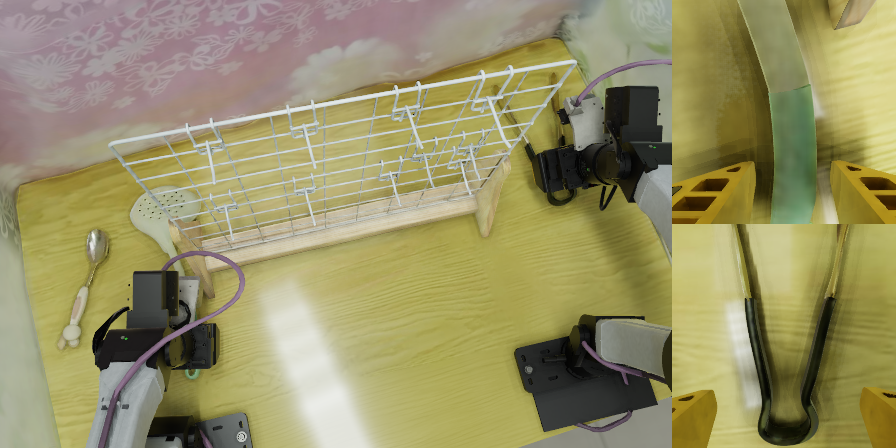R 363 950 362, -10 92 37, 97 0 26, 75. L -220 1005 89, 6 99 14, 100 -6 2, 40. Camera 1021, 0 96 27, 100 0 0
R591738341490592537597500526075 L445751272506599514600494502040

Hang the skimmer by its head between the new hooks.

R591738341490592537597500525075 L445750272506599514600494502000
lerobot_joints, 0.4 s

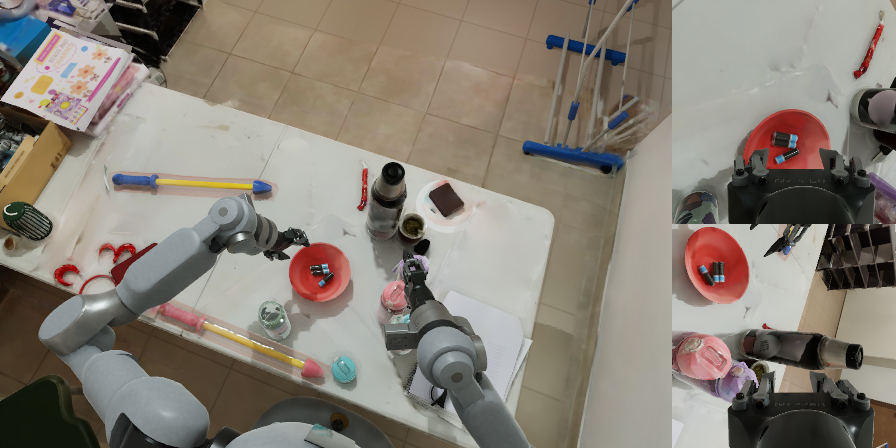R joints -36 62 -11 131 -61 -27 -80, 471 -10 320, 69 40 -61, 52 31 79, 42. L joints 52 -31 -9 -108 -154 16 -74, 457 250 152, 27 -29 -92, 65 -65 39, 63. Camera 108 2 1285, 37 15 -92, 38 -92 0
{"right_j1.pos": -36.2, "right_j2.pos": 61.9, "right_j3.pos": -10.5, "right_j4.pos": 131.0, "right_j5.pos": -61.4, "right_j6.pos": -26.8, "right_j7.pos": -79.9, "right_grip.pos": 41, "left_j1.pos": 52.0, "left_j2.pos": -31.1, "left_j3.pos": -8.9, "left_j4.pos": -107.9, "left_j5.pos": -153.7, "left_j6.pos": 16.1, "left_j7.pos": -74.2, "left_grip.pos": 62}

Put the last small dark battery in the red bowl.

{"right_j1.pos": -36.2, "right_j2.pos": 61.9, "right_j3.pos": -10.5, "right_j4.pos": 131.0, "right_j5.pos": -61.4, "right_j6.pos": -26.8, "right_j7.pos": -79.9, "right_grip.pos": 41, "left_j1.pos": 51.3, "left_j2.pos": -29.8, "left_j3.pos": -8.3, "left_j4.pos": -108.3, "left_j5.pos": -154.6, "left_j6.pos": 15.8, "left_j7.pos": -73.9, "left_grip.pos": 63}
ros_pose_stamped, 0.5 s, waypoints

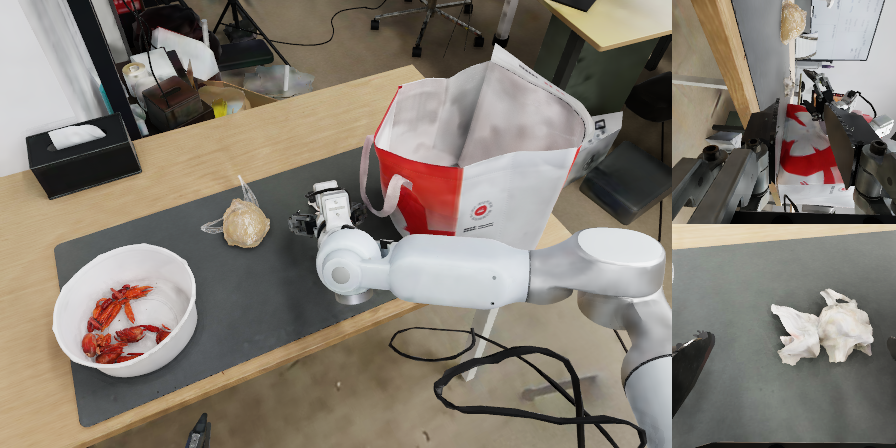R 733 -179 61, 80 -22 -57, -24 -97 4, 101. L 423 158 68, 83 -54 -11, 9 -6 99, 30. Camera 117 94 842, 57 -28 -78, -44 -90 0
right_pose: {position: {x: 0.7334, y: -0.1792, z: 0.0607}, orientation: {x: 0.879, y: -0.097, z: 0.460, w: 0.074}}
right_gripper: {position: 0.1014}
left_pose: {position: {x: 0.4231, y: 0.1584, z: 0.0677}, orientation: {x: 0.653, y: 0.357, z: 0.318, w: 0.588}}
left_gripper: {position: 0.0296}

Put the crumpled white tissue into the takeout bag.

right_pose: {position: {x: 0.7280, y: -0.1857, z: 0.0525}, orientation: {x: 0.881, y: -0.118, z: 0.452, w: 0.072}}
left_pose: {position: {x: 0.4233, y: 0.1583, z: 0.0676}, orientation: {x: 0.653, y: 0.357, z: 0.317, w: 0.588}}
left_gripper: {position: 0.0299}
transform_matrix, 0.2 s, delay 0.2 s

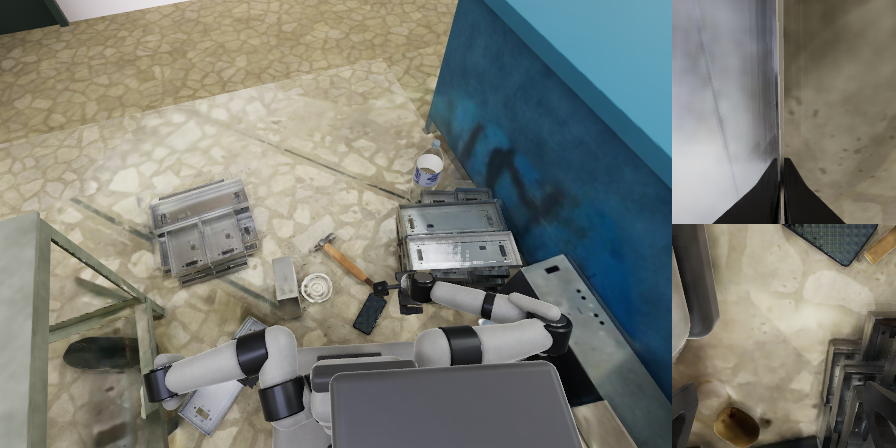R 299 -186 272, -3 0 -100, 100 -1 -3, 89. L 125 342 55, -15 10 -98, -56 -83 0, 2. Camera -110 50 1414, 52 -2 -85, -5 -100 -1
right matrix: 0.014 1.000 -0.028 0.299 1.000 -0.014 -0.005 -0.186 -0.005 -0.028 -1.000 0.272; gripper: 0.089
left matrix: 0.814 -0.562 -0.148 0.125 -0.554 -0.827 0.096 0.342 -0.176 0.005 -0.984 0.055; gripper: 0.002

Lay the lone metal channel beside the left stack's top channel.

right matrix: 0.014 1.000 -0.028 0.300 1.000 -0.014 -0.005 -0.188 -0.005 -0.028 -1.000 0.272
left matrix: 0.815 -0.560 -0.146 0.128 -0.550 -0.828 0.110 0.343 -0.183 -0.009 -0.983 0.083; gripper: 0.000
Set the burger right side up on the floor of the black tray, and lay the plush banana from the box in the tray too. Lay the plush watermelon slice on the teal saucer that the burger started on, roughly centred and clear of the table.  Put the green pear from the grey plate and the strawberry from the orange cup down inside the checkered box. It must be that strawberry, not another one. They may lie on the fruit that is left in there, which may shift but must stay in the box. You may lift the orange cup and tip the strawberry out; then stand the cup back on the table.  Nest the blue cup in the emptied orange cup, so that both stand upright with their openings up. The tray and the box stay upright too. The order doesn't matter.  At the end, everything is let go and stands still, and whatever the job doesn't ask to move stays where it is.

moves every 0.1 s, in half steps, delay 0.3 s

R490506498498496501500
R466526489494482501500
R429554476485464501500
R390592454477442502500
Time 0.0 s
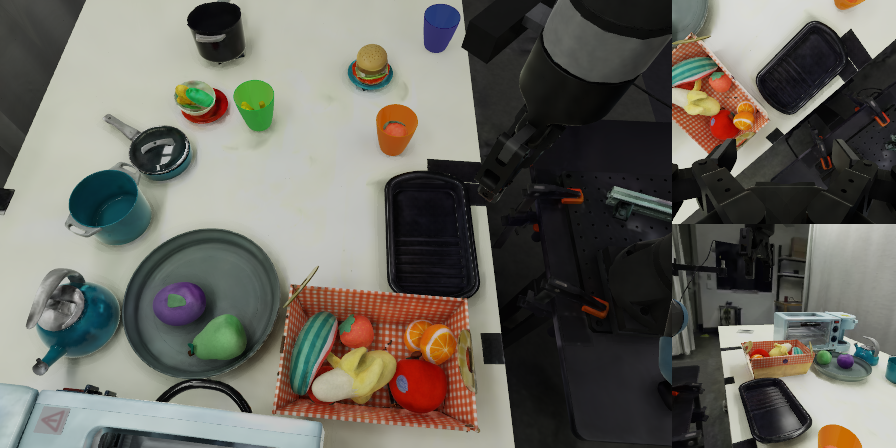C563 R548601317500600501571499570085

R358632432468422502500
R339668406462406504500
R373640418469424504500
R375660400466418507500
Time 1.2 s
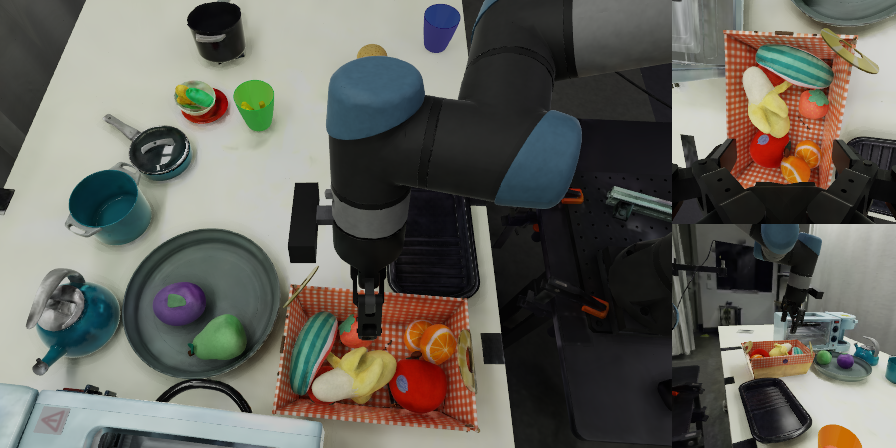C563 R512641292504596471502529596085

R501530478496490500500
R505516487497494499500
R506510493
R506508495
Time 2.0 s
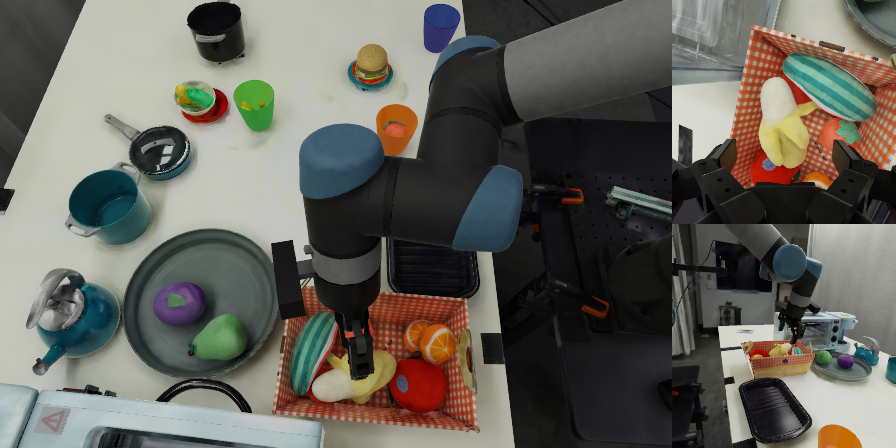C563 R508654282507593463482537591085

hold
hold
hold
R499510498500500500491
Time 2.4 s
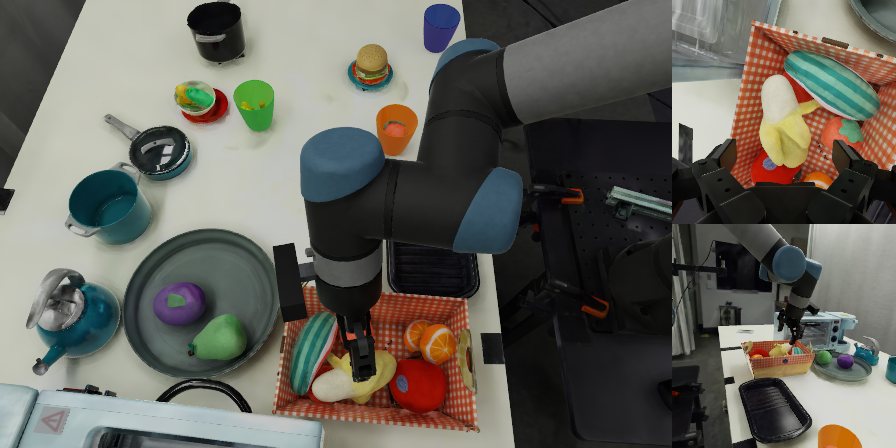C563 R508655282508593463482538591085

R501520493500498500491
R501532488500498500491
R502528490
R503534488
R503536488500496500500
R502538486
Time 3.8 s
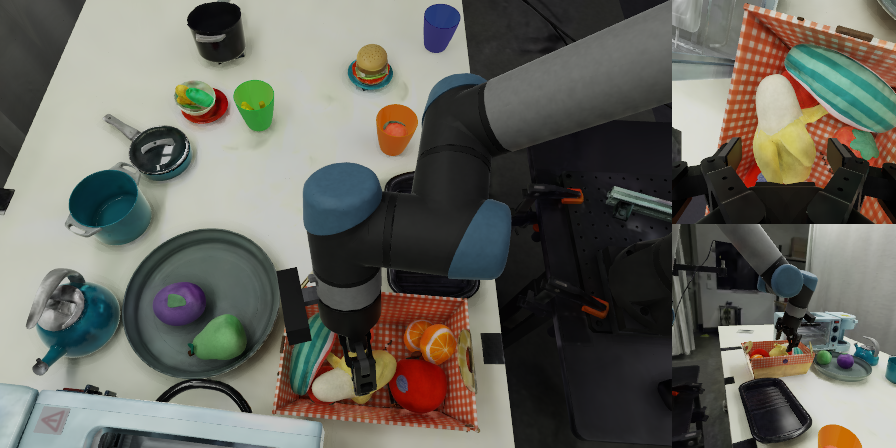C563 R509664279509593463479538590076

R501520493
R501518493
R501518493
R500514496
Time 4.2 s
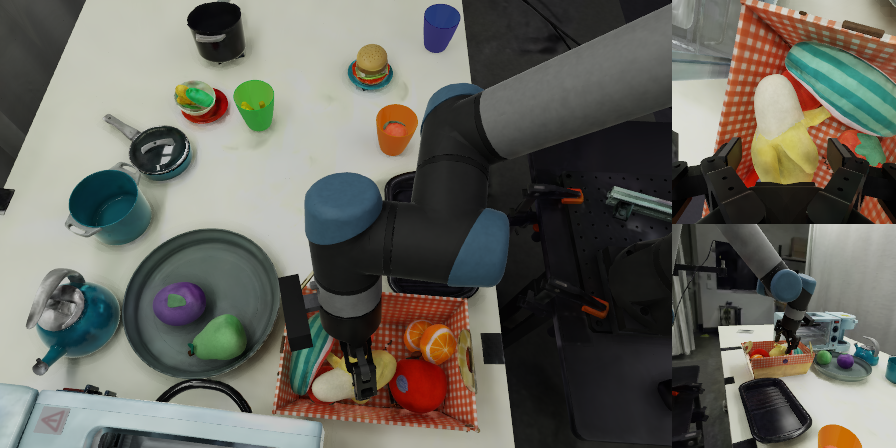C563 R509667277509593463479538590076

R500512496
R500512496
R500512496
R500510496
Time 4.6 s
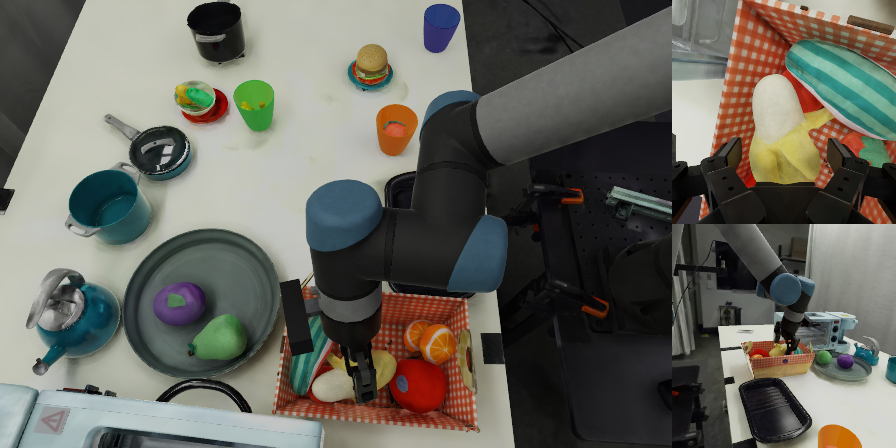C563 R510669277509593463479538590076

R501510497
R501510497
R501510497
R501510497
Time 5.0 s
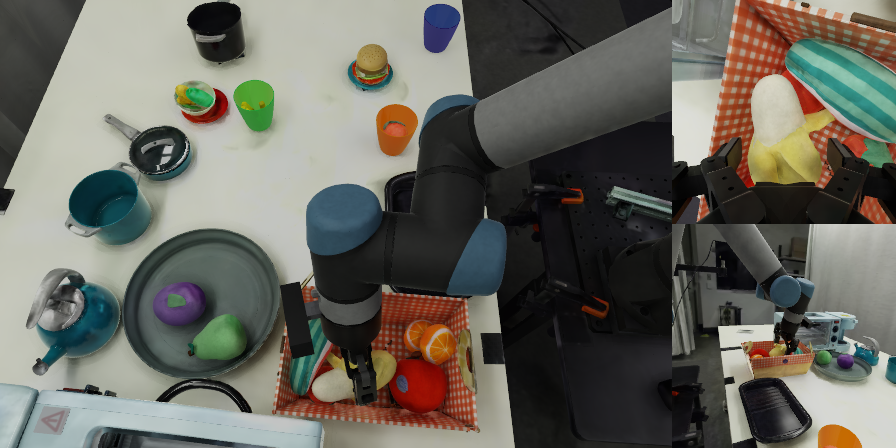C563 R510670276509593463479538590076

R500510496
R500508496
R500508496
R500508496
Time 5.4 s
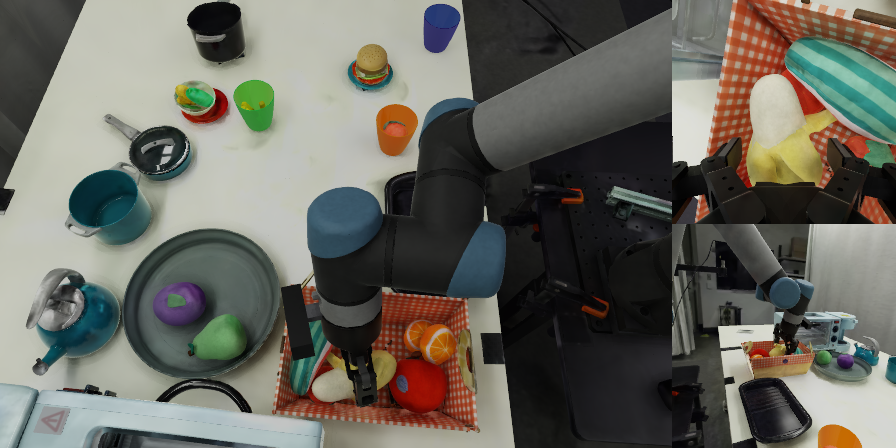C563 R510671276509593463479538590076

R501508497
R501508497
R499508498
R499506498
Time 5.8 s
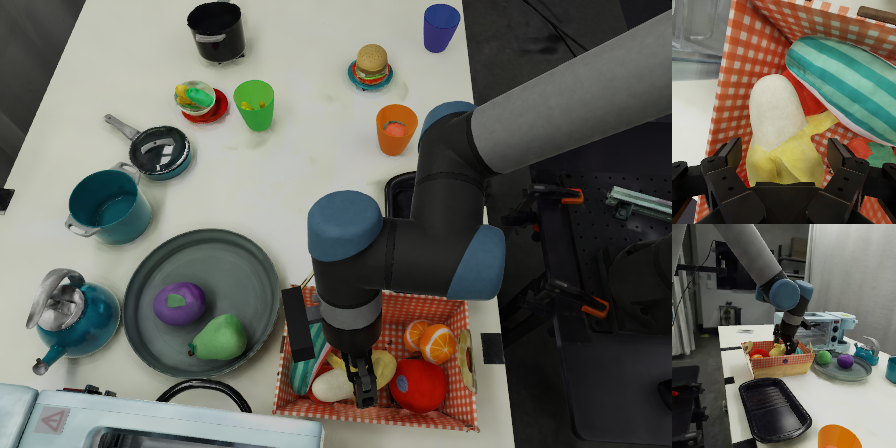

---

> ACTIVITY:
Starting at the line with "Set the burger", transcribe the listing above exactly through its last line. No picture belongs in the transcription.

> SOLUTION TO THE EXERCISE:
Set the burger right side up on the floor of the black tray, and lay the plush banana from the box in the tray too. Lay the plush watermelon slice on the teal saucer that the burger started on, roughly centred and clear of the table.  Put the green pear from the grey plate and the strawberry from the orange cup down inside the checkered box. It must be that strawberry, not another one. They may lie on the fruit that is left in there, which may shift but must stay in the box. You may lift the orange cup and tip the strawberry out; then stand the cup back on the table.  Nest the blue cup in the emptied orange cup, so that both stand upright with their openings up. The tray and the box stay upright too. The order doesn't matter.  At the end, everything is let go and stands still, and whatever the job doesn't ask to move stays where it is.

moves every 0.1 s, in half steps, delay 0.3 s

R490506498498496501500
R466526489494482501500
R429554476485464501500
R390592454477442502500
Time 0.0 s
C563 R548601317500600501571499570085

R358632432468422502500
R339668406462406504500
R373640418469424504500
R375660400466418507500
Time 1.2 s
C563 R512641292504596471502529596085

R501530478496490500500
R505516487497494499500
R506510493
R506508495
Time 2.0 s
C563 R508654282507593463482537591085

hold
hold
hold
R499510498500500500491
Time 2.4 s
C563 R508655282508593463482538591085

R501520493500498500491
R501532488500498500491
R502528490
R503534488
R503536488500496500500
R502538486
Time 3.8 s
C563 R509664279509593463479538590076

R501520493
R501518493
R501518493
R500514496
Time 4.2 s
C563 R509667277509593463479538590076

R500512496
R500512496
R500512496
R500510496
Time 4.6 s
C563 R510669277509593463479538590076

R501510497
R501510497
R501510497
R501510497
Time 5.0 s
C563 R510670276509593463479538590076

R500510496
R500508496
R500508496
R500508496
Time 5.4 s
C563 R510671276509593463479538590076

R501508497
R501508497
R499508498
R499506498
Time 5.8 s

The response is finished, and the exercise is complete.